Still fuming over his treatment of her, she is less than enthusiastic toward
him and as they spar, he pulls over—she thinks to abandon her by the side of
the road—and “pulled her suddenly towards him and brought his lips down upon
hers in a hard, commanding kiss.” After this assault, she is one of the few
VNRN nurses who feels shame and anger, and avoids Dr. Graham as much as
possible—until she is posted in the OR and again melts in his aura, “amazed at
his skill. She watched entranced as without the slightest hesitation and with a
sureness of touch he made his clear-cut incision, noticed his dexterous
handling of delicate instruments, the steadiness of his hands, the rapidity
with which he worked and gave his orders, and saw the intense concentration in
his cool grey eyes. All held her enthralled.” Ugh.
Over the next hundred pages the two date, and the OR chief
nurse gets jealous and is mean to Andrea, and Martin turns cold to her also,
and she is completely despondent. She passes out in the OR out of heartbreak
and having been driven so mercilessly by this mean nurse, and Martin scoops her
up in his arms and carries her to the nurses’ lounge and explains he was only
being a dick because he was trying to get the mean OR nurse to lay off and hadn’t
bothered to mention his plan to Andrea in advance. Then Andrea is out with
Godfrey, about to tell the long-suffering dear that Martin has proposed and
she’s accepted, when they are in a car accident and it seems Godfrey may be
paralyzed from the waist town. She decides, therefore, that “if Godfrey is
going to be a cripple for life, I can’t let him down.” Astonishingly, Martin
says, “No, darling, you can’t,” though he continues to see her and assure her
that somehow their love will triumph.
Guess what—Godfrey turns out not to be a complete fool.

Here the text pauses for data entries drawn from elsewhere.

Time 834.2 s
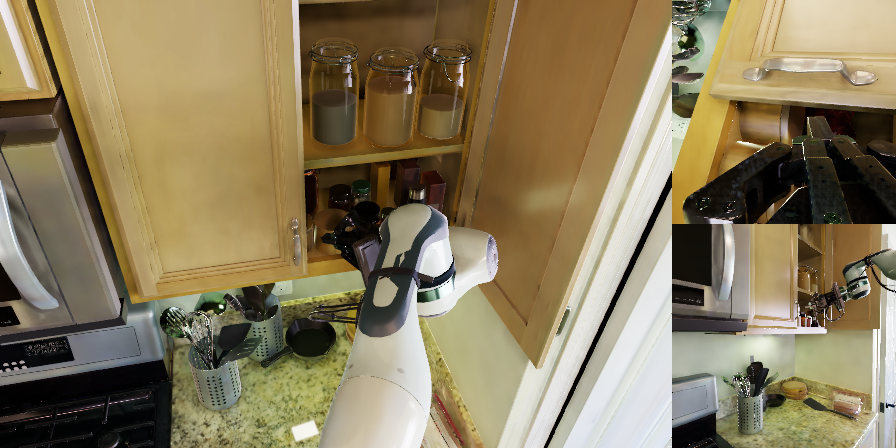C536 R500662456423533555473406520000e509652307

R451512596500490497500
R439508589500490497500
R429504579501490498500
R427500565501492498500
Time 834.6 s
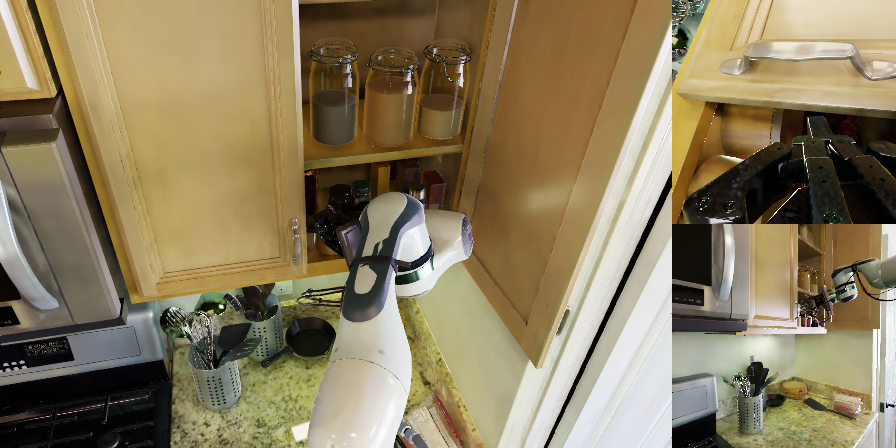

After Andrea is relentlessly snappish, cold, and rushing off in tears every
time she comes to visit him and declare her undying love, pinking up only when
Dr. Graham stops by to check on the patient, he starts to catch a clue. We
needn’t feel sorry for Godfrey, however; he’s fallen in love with his nurse,
Andrea’s roommate, who conveniently has been dropping hints since early in the
book that “she knew only too well, what it was like to love in vain,” but who
could she possibly have feelings for??? Equally wonderful, the literal minute
that Andrea and Godfrey are actually honest with each other for the first time
ever, you’ll never guess what!! “Something’s happening—something’s happening to
my legs,” he cries out. “I can feel a queer sort of pricking sensation. Oh
Andrea—Andrea—can it mean—” It sure can!
Now no longer insisting that she finish training before
getting married, Andrea tells Martin that their wedding “must be quite soon. I
don’t want to wait for anything—” Not even her RN? asks the sly Martin. “Not for
anything, Martin! All I want now is to be your wife and to be with you for
always,” she says, apparently planning on chucking the lifelong dream that was
so vitally important at the beginning of the book, the fickle wench.
Really this is a very straightforward story with not one the
detours or side roads—patient stories, adventures with the roommate—that make
VNRNs worth reading, and there is certainly no camp or humor in the writing.
You can’t even call this a real nurse novel, since our heroine is about to
become a first-year nursing school dropout. There’s nothing I can point to
that’s overtly bad here, just nothing that’s overtly good either, so I can’t
especially recommend you stick your fork into this tender nurse.